IN October 2010, a Singaporean Chinese woman and her Caucasian permanent resident husband discovered that their baby's blood group did not match theirs.
The baby's complexion was also markedly different from theirs. More bad news was to follow when a DNA test showed that the baby born on Oct 1 2010 was not biologically related to the husband.
Thomson Medical Centre, which carried out the in-vitro fertilisation procedure in January, apologised when the incident was made public.
On Wednesday, the centre was charged in a district court for breaching the terms and conditions of its licence issued by the Ministry of Health (MOH) by failing to ensure that suitable procedures were followed in carrying out assisted reproduction treatment.
The charge does not make any reference to the baby mix-up, alleging that the centre had processed two semen specimens at the same workstation at the same time. Pipettes used at its fertility centre were also said to have been reused instead of being discarded, as is standard protocol.
The case was adjourned till Tuesday.
-- ST
you'd think they were using turkey basters and other redneck implements in their "hospital"
Thomson Medical fined for breaching licence
SINGAPORE: Thomson Medical has been fined the maximum S$20,000 after pleading guilty to breaching a condition of its Health Ministry licence some seven months after news broke about a sperm mix-up at the facility.

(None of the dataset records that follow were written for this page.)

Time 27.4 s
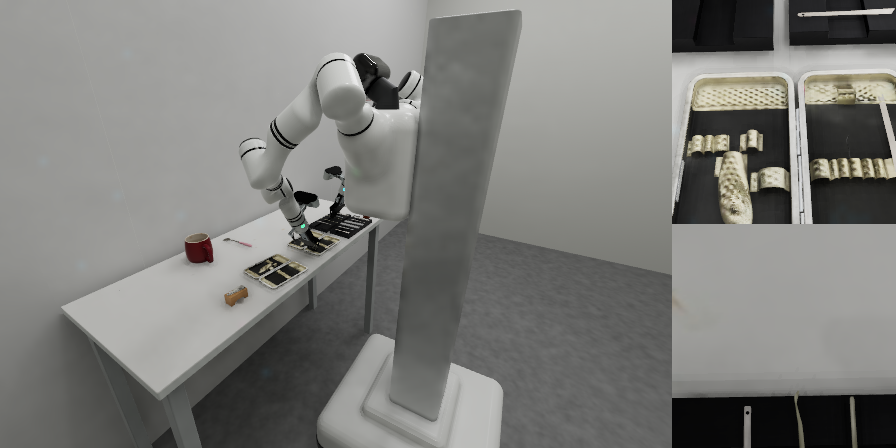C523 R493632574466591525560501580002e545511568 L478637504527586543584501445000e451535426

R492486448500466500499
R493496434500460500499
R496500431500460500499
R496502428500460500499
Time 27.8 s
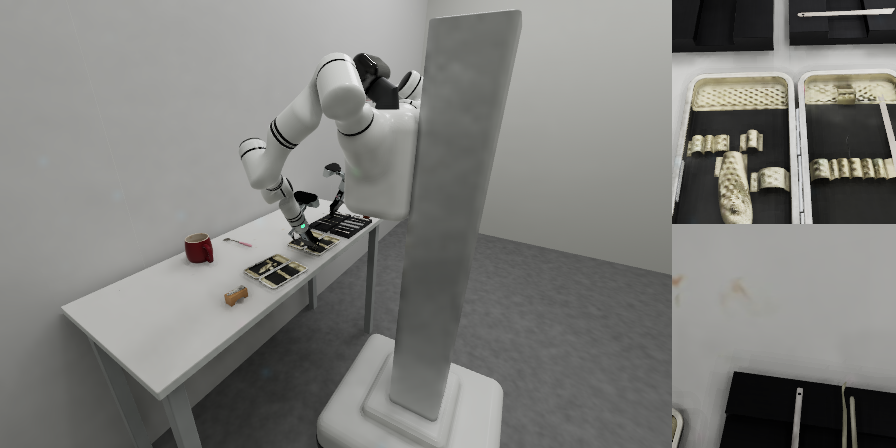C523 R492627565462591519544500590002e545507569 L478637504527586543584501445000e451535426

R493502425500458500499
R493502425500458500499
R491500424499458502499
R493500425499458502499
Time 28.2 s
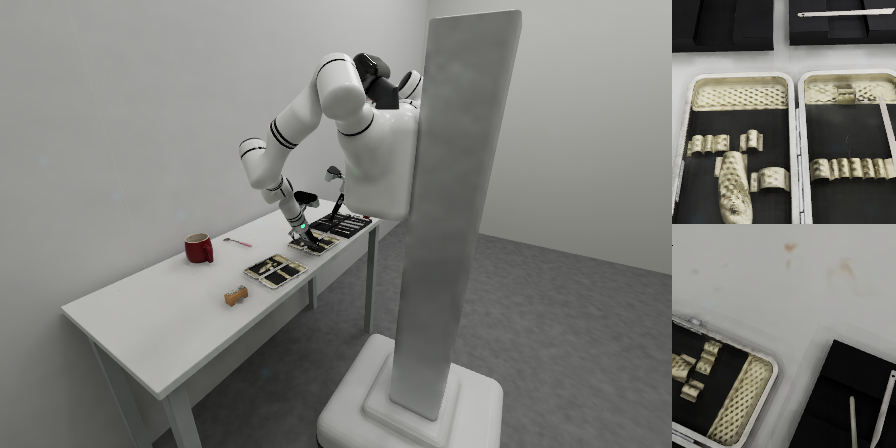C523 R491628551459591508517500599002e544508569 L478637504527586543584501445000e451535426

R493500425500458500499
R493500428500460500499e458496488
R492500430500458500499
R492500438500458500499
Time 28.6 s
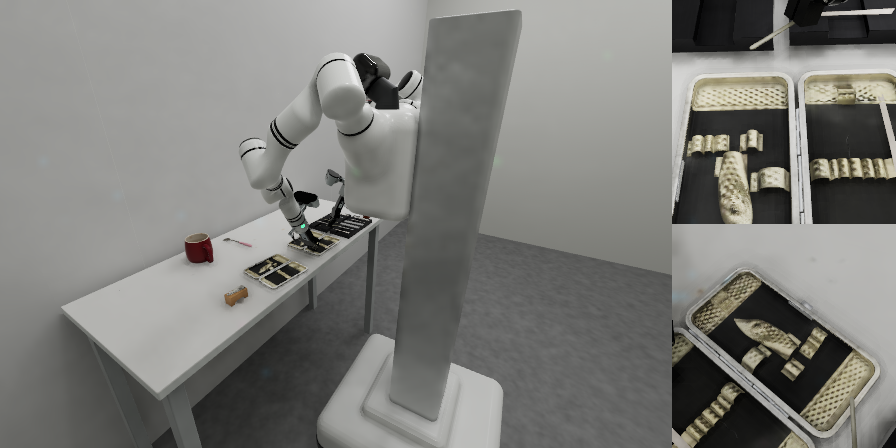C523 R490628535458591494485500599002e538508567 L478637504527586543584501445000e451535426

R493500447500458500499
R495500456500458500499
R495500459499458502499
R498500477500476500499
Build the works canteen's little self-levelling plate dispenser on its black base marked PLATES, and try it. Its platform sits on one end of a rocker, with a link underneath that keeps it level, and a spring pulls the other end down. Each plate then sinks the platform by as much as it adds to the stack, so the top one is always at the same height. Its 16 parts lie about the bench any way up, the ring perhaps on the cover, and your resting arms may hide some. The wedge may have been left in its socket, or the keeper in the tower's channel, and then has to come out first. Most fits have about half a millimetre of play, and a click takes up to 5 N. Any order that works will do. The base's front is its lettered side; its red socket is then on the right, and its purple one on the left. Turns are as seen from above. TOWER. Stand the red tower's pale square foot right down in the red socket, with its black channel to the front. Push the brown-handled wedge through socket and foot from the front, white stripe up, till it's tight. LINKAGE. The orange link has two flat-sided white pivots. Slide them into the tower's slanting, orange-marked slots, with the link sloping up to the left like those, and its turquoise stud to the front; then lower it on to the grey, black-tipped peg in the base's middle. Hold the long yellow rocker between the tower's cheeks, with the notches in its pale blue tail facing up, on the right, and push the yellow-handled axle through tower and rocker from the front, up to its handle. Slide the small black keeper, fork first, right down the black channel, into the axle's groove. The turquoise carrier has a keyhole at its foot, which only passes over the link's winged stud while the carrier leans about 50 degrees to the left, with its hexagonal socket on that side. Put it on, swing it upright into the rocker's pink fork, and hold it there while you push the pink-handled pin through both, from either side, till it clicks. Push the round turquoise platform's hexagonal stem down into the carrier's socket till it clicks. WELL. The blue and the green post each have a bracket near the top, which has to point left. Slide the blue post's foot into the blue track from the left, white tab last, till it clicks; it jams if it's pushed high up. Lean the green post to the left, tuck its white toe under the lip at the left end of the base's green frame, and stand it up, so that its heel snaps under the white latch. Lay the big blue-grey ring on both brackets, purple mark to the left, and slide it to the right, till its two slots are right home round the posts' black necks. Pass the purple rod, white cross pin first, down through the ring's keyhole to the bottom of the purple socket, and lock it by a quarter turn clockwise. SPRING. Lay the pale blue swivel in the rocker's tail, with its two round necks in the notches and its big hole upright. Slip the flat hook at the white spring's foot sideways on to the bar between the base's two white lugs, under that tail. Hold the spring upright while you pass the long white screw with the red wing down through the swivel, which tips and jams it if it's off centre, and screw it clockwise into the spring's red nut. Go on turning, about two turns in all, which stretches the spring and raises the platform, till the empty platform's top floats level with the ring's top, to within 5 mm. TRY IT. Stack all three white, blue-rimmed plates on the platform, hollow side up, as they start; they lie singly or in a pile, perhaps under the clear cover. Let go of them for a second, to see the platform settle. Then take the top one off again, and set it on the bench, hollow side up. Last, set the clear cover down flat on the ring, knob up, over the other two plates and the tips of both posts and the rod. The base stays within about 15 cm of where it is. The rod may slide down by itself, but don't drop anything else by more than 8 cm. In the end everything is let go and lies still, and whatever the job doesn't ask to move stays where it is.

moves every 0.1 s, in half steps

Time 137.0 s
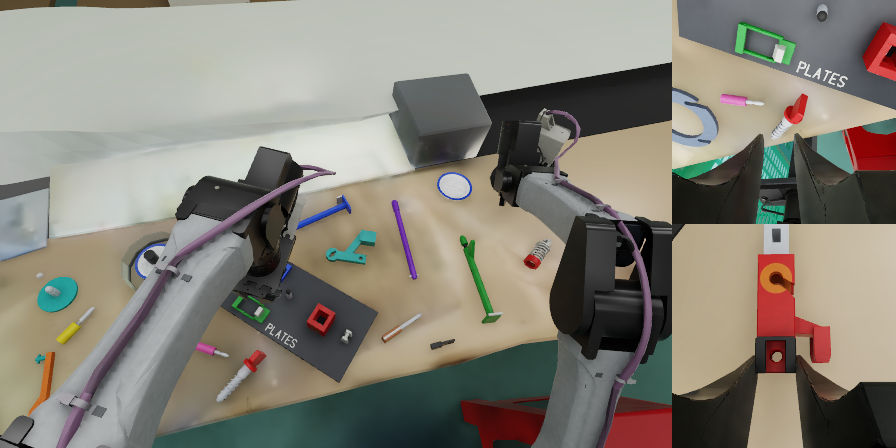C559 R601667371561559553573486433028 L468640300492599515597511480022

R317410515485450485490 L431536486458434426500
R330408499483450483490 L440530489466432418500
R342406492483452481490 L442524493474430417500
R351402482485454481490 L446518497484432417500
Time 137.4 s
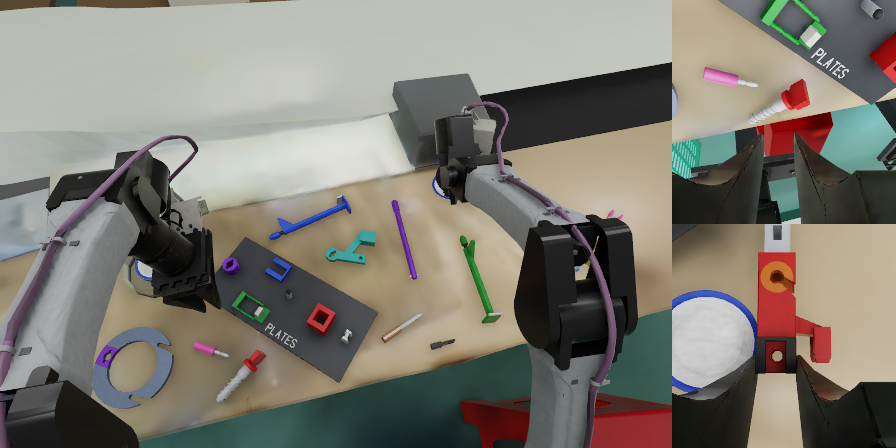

The medical centre failed to comply with a clause which requires the assisted reproduction (AR) director to ensure suitable practices are used in carrying out AR activities, required by its licence under the Private Hospitals and Medical Clinics Act.
Thomson Medical had
processed at the same time two semen specimens inside one laminar hood -
a working space where procedures are performed in a laboratory - on Jan
23 last year.
The centre also failed to discard, after each step
of processing, instruments known as disposable pipettes, which are used
to hold liquids.
Instead, the centre labelled the disposable pipettes and kept them for use in subsequent processing for the same patient.
Last
November, it was reported that one of the centre's units, the Thomson
Fertility Centre, had wrongly used another man's sperm to impregnate one
of its patients.
The couple, a Singaporean Chinese woman and
her Caucasian permanent-resident spouse, has decided to keep the child
even though the husband's sperm was not the one used in the botched
in-vitro fertilisation (IVF) procedure.
Following the mix-up, the Health Ministry imposed a suspension of all new AR activities at the centre in November last year.